Alpha, Beta and Rho are the point of the model. So explaining them is explaining the model.

A model of two processes

Unlike earlier models in which the volatility was modelled as a constant (Vasicek, Hull-White, etc), SABR assumes that as well as the price of the thing being stochastic, so is its volatility. That is, the volatility will also follow some stochastic path.

Thus we have two clearly related processes; the price, lets say of a forward rate (following the Wikipedia notation):

$$dF_t = \sigma_t F_t^\beta dW_t$$

Which just means the changes in the price are proportional to the price itself raised to power $\beta$, and a Weiner process $W_t$, scaled by the now time-dependent volatility $\sigma_t$.
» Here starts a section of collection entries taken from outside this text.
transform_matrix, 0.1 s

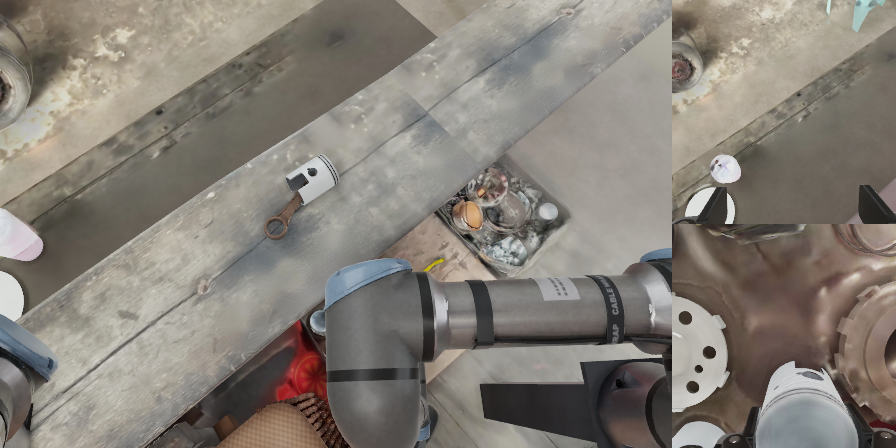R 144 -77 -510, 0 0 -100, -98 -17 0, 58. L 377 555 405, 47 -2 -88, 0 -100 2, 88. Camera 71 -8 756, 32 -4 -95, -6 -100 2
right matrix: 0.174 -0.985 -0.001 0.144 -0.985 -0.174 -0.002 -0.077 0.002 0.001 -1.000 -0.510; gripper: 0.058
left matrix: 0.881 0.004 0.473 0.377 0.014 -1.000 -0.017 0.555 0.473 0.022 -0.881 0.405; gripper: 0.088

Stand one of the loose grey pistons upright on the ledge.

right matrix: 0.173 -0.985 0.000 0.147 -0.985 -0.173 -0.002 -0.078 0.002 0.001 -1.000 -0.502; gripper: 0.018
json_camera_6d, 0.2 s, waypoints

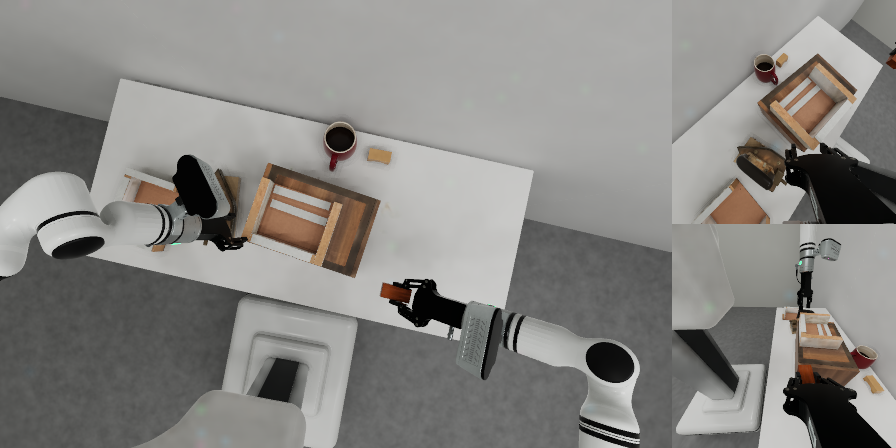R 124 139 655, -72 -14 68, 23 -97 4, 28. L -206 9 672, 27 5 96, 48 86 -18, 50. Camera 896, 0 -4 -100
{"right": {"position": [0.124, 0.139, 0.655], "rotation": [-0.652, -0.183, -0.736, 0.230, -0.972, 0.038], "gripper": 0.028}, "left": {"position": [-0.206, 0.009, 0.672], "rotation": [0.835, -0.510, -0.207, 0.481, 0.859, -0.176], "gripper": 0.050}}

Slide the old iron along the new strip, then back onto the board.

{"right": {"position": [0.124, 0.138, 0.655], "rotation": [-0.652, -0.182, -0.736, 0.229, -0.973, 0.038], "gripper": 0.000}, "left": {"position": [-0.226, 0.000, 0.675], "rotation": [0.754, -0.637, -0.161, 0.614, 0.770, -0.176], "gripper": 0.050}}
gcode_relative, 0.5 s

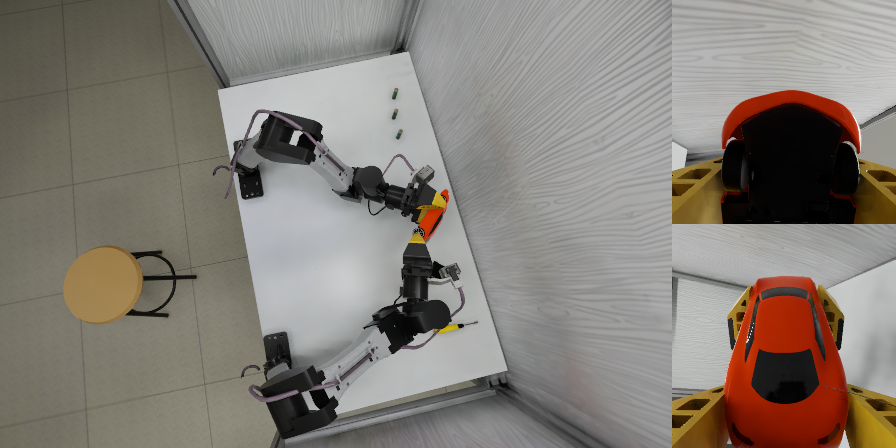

We also have a process for the volatility $\sigma_t$:

$$d\sigma_t = \alpha \sigma_t dZ_t$$

Again, the changes in volatility are proportional to the volatility itself (so the behaviour is scale invariant) and to a second Weiner process $Z_t$, all scaled this time by $\alpha$.

$\alpha$ is then the (constant) volatility of the volatility. I mean, we could model that as stochastic too but that seems like hard work.

So where is $\rho$?

$\alpha$ was the volvol, $\beta$ was the power in the price relation, we are missing $\rho$.

Since the two processes (the price and its volatility) are very much related, the SABR model connects the two Weiner processes driving their movement by making them correlated with parameter $\rho$:

$$dW_t dZ_t = \rho dt$$

So changes in the two Weiner processes are correlated with $\rho$ in time. Again, $\rho$ is a constant.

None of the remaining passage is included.